In a subsequent article mention was made of the eagerness with which labour leaders had rushed to the assistance of the master class in their efforts to intensify exploitation. Now we find one of these labour leaders so zealous in the defence of capitalist interests, so eager to persuade the workers to give more energy for less wages, that he reveals himself as an opponent of Socialism by openly attacking the Socialist truths quoted above, but, like all the other agents, without a scrap of evidence, reason, or argument to support his case.

That Awkward Question.
Mr. J. R, Clynes heads his article ("Reynolds's Newspaper," Nov. 30) : "Who Would Gain Most From Increased Output?" At the foot of our article which he attempts to criticise appears the following :
"The productiveness of labour has increased a thousandfold in the last 500 years, yet those who labour are in constant penury and want. Why is it?"
When Mr. Clynes can answer that question he will have answered his own.

The Real Point.
His attempts to show that the workers need more boots, clothing, houses, etc., and they will get them by increasing output, were all beside the point. The questions that concern the worker are, how much wages ? how many hours of labour ? how fast or how heavy is the labour ? Meeting the capitalist on the labour market, the worker endeavours to sell his only commodity, labour-power, to the best advantage. The shortage of houses, boots or clothing has nothing to do with the bargain each side is driving. If it had, then the capitalists in times of "over-production" should have preached the opposite doctrine—but did they ? Let Mr. Clynes ask the building trades workers how they fared during the seven years before the war, when there were thousands of empty houses and small demand for their labour-power. Or let him ask the boot and shoe operatives who were kept on in the factories while their unemployed comrades tramped to London to demand work, if these unemployed were not used as a lever to extract more surplus value from those at work.

"He Knows About it All"
It is needless to cite further examples. Mr. Clynes knows quite well that capitalists demand—and obtain—the maximum quantity of energy for the lowest wage they can get the workers to accept, and that they do this whether there is a shortage or a glut. In the latter case they are more easily successful, that is the only difference.

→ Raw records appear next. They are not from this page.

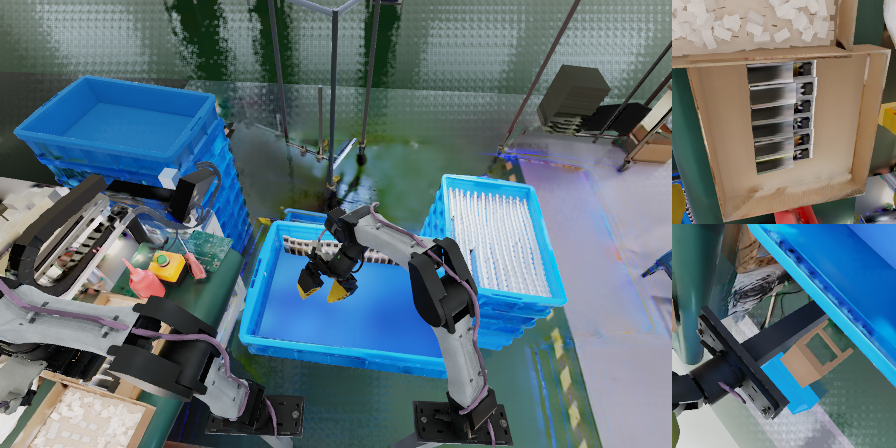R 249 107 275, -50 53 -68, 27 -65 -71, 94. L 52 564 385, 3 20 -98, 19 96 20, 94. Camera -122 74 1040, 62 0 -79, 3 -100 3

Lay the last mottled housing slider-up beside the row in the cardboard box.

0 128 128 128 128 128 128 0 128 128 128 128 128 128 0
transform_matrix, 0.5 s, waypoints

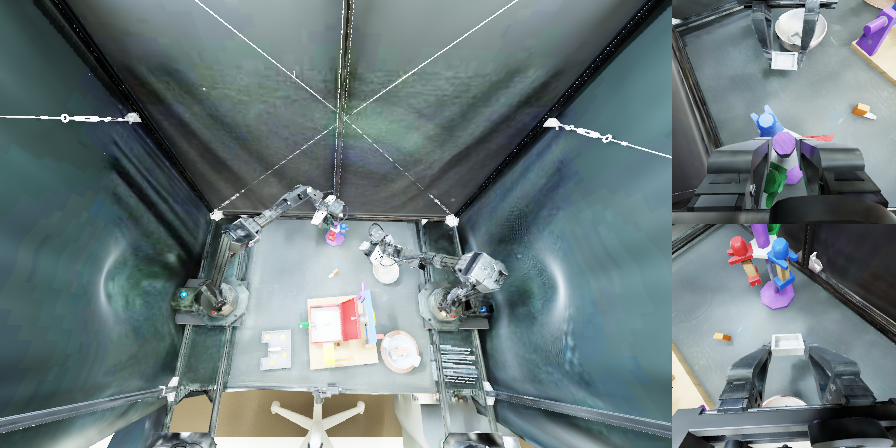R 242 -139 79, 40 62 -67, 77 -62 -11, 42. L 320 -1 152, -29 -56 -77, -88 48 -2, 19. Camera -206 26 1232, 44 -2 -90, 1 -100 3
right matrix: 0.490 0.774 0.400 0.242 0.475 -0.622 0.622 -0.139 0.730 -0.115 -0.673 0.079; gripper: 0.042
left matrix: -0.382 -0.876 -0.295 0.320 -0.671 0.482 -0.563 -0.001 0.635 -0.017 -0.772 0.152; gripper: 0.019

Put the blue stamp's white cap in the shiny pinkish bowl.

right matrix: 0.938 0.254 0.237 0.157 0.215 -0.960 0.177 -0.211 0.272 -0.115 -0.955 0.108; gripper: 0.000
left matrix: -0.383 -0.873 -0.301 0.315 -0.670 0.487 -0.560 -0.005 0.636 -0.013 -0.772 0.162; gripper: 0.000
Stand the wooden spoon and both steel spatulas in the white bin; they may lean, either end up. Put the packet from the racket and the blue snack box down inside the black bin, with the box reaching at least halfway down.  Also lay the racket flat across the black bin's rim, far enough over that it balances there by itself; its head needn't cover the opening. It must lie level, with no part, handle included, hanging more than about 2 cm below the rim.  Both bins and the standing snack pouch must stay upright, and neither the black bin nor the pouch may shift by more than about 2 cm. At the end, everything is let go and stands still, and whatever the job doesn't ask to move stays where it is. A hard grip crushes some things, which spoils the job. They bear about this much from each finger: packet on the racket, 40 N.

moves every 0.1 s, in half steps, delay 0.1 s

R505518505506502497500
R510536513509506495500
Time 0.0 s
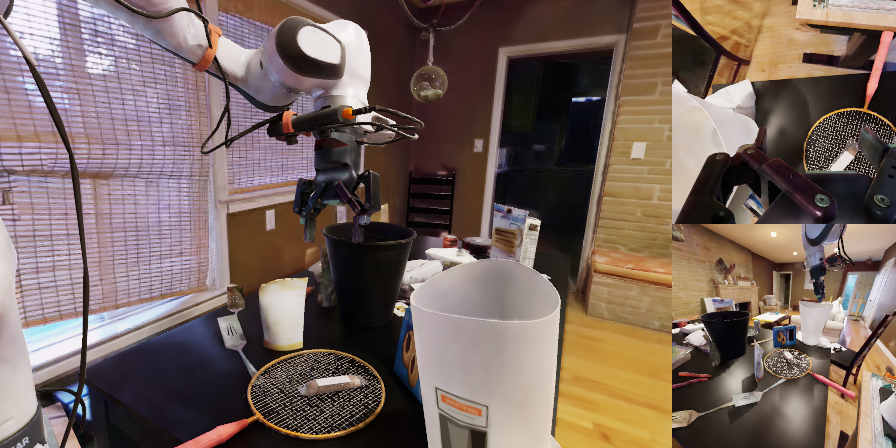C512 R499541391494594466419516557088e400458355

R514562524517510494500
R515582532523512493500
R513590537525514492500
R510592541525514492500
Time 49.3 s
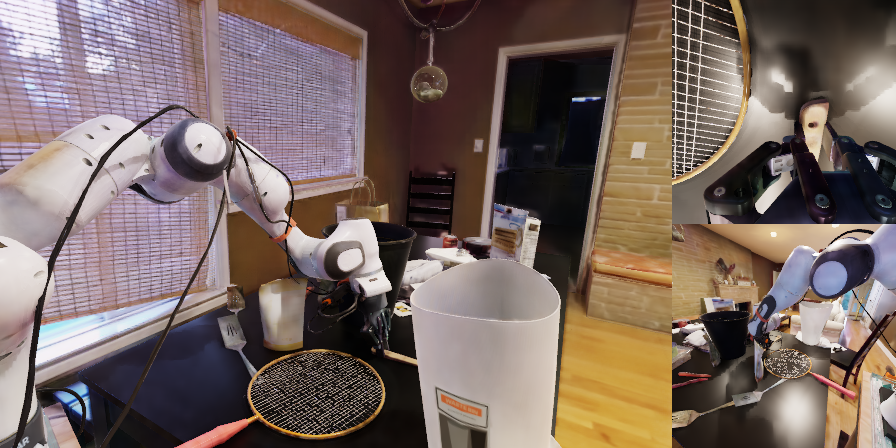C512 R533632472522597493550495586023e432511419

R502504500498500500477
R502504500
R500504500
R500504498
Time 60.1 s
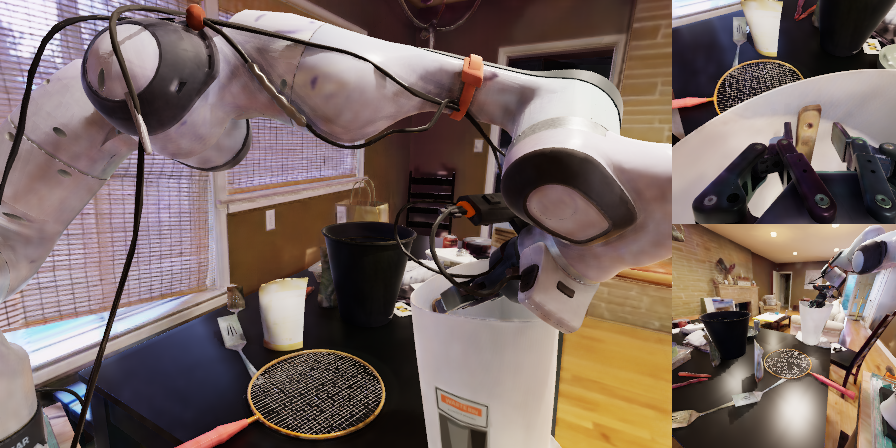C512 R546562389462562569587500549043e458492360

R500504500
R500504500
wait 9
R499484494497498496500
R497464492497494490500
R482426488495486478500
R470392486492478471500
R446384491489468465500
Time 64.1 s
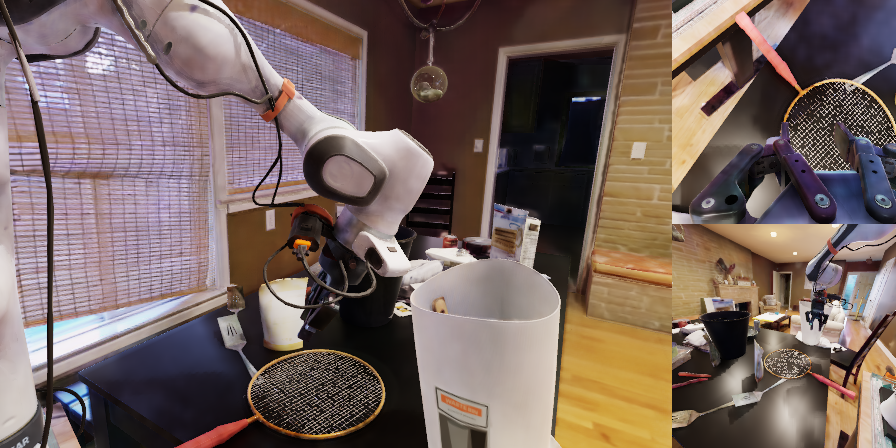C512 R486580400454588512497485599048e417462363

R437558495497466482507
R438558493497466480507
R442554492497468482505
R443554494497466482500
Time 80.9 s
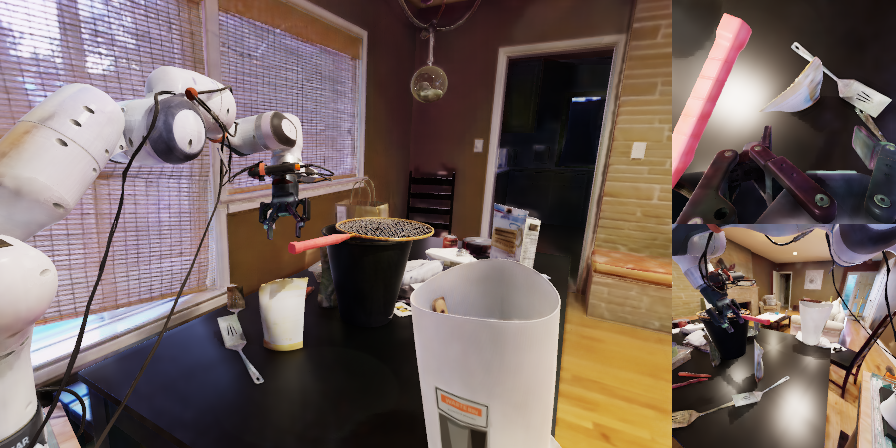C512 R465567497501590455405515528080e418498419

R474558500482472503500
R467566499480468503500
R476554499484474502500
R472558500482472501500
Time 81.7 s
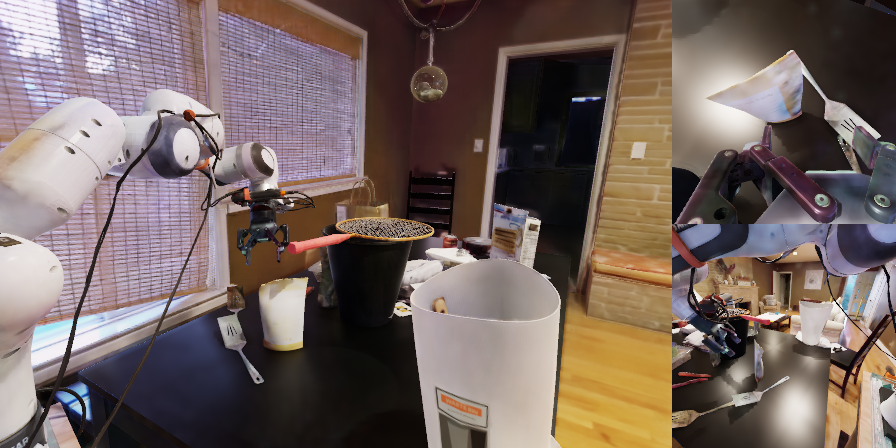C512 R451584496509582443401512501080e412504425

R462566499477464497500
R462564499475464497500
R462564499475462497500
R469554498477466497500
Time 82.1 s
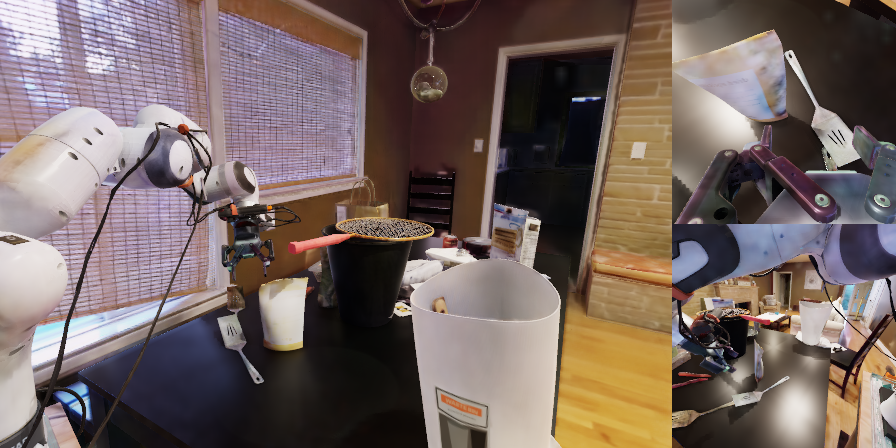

But even when there is scarcity the capitalists do not suffer from it. "Their exceptional purchasing power comes to the rescue." Mr. Clynes says so. It is only the workers who suffer, and, what is more, their suffering is greater when there is plenty than when there is scarcity.

In his attempt to answer his own question, who would benefit most by increased output, Mr. Cilynes says "greater production can be brought about without any benefit to the master class." He does not say how; nor does he attempt to show that statisticians like Sir Leo Chiozza Money are wrong when they assert that two-thirds of the wealth produced is taken by the employing class. The power of the capitalist class is due to their possession of the means of wealth production and control of the political machine. Their ever-increasing share of the wealth produced is due to the development of the means and methods of production and the greater efficiency of the workers. Mr. Clynes' assertion that greater production can be brought about without any benefit to the master class is, therefore, an empty assertion. Production does not go on at all unless the employing class can see markets for the commodities. Mr. Clynes might do worse than search for a cause of the housing shortage along these lines. If wages are too low to allow of the payment of an economic rent, capitalists—in spite of the ''human nature" and "real regrets" with which he credits them—will certainly refuse to risk their capital.

Greater production without benefit to the capitalists can only be attained when there are no capitalists, and when production is carried on for use instead of for profits. This solution, however, is ruled out by Mr Clynes, who says that "all Socialists should have the sense to agree that pending the Socialist State we must make the most of what we have got." What have we got ? Poverty, toil that grows more strenuous daily, and long periods of unemployment while factories and stores are packed with goods we cannot use because they belong to our masters. Apart from these the Socialists have got the knowledge that poverty is due to the capitalist system and will end with its abolition and the establishment of Socialism. Mr. Clynes objects to this knowledge becoming the common possession of the workers. Why ? Because his particular job, making excuses for the failure of capitalism, will be ended.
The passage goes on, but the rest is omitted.